それは、鬼の勇儀ですら見通しきれないほどの最強の一部。妖とも神ともつかない圧倒に向かったことで、思わず本能的に退こうとする勇儀を、幽香は声をかけて引き止めた。

「さあ、私は逃げも隠れもしない。鬼の剛力の全て、ぶつけて来なさい。私が優しく合わせて受け止めてあげるから」
「……ははっ、言ったね! 本気で行くよ! こうまで近けりゃ三歩も要らない。コレが私の一撃必殺だ!」

真っ当にぶつかっても、弾かれるのが落ちだろう。そう考える勇儀は、足りない力を必死でかき集めた。
勇儀の筋は支える骨を痛めるほど力んで隆起し、溢れる妖気の全ては大きな拳に集っていく。力みは一瞬で溜まりに溜まって、彼女の身体を一回り大きく見せた。
そして、その全身が捻られて遠心力を加えながら、風を引き裂く音とともに、破城槌のように突端を幽香にぶつけようと動く。
踏み込んだ足の地面は消し飛んだ。巻き込まれた周囲の空気も大いに騒いで暴れる。きっと、間近の建物は余波で跡形も残るまい。
真に全身全霊の、一撃。それは、幽香の最強の一端に吸い込まれるように向かっていき、そうして轟音を立てた。

「まさか、打ち合うことすら、させてもらえないとはねぇ……」
「優しくするって、言ったでしょう?」

だが、果たして対した拳同士はぶつかり合わず、優しく勇儀の拳は幽香の開かれた手のひらに包まれ、収まっていた。
破壊をもたらすはずであった激しい力は、もっと大きな力に全体受け止められて、欠片も見つからない。
勇儀の全力が振るわれた名残は、廃墟となった、辺りの建物ばかり。暴力の先端を向けられた、幽香は受け止めきって、優雅に笑っている。

「はは。敵わない。負けだよ負け。いやあ、こうまで完全に負けると、気持ちがいいね」
「それは、良かったわ」

喜々として、余力を残したまま敗北を受け入れる勇儀を幽香は面白いものとして受け止める。
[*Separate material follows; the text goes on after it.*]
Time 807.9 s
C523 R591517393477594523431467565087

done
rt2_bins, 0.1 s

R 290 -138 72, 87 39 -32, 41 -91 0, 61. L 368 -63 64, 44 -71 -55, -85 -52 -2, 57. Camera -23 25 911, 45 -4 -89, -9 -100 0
何しろ、全力を駆使して届かないことに絶望し、這いつくばって項垂れる、そんな相手の姿ばかりを見てきた彼女であるから。
勇儀の満足の笑みを認め、記憶する。これも優しくしたことで見つけられた。これは当分止められないなと、幽香は思う。
そして、僅かに残った、勇儀の疑念の視線をも受け止めて、幽香は微笑む。その笑顔を見た勇儀は、酷く胡散臭いものだと思った。

「しかし、昔からすると、信じられないくらい優しいね。最強の力は一緒であれども、本当にあんたは風見幽香なのかい?」
「私は、私よ」

誰が変化に介入した訳でもない。変わらず幽香を動かすのは幽香自身である。
そんな事実を淡々と告げ、そして勇儀の反応を見ないままにその場を去り、幽香は地底を後にした。